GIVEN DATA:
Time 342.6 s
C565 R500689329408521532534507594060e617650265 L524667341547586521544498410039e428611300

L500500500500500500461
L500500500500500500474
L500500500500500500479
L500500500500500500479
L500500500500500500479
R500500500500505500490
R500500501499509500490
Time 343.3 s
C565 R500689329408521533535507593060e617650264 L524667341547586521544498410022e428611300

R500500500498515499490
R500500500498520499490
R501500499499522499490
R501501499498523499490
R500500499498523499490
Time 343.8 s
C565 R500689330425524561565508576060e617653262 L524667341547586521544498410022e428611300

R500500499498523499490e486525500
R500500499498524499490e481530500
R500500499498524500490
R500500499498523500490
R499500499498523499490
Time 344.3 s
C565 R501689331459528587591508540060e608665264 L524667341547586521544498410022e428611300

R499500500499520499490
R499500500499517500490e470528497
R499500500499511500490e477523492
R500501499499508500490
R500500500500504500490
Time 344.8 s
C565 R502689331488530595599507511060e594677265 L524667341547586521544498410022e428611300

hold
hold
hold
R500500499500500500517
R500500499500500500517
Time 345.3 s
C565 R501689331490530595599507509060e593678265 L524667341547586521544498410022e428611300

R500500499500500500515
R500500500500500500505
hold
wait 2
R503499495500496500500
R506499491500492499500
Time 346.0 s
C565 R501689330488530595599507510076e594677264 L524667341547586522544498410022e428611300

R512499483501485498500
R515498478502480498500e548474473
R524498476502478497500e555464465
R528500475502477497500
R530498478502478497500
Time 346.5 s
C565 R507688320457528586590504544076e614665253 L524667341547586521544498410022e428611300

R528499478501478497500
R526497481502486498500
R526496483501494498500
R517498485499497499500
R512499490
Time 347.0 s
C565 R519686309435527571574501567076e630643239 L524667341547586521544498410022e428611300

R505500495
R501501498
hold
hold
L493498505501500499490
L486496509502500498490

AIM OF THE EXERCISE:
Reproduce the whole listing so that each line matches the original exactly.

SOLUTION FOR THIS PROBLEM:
Time 342.6 s
C565 R500689329408521532534507594060e617650265 L524667341547586521544498410039e428611300

L500500500500500500461
L500500500500500500474
L500500500500500500479
L500500500500500500479
L500500500500500500479
R500500500500505500490
R500500501499509500490
Time 343.3 s
C565 R500689329408521533535507593060e617650264 L524667341547586521544498410022e428611300

R500500500498515499490
R500500500498520499490
R501500499499522499490
R501501499498523499490
R500500499498523499490
Time 343.8 s
C565 R500689330425524561565508576060e617653262 L524667341547586521544498410022e428611300

R500500499498523499490e486525500
R500500499498524499490e481530500
R500500499498524500490
R500500499498523500490
R499500499498523499490
Time 344.3 s
C565 R501689331459528587591508540060e608665264 L524667341547586521544498410022e428611300

R499500500499520499490
R499500500499517500490e470528497
R499500500499511500490e477523492
R500501499499508500490
R500500500500504500490
Time 344.8 s
C565 R502689331488530595599507511060e594677265 L524667341547586521544498410022e428611300

hold
hold
hold
R500500499500500500517
R500500499500500500517
Time 345.3 s
C565 R501689331490530595599507509060e593678265 L524667341547586521544498410022e428611300

R500500499500500500515
R500500500500500500505
hold
wait 2
R503499495500496500500
R506499491500492499500
Time 346.0 s
C565 R501689330488530595599507510076e594677264 L524667341547586522544498410022e428611300

R512499483501485498500
R515498478502480498500e548474473
R524498476502478497500e555464465
R528500475502477497500
R530498478502478497500
Time 346.5 s
C565 R507688320457528586590504544076e614665253 L524667341547586521544498410022e428611300

R528499478501478497500
R526497481502486498500
R526496483501494498500
R517498485499497499500
R512499490
Time 347.0 s
C565 R519686309435527571574501567076e630643239 L524667341547586521544498410022e428611300

R505500495
R501501498
hold
hold
L493498505501500499490
L486496509502500498490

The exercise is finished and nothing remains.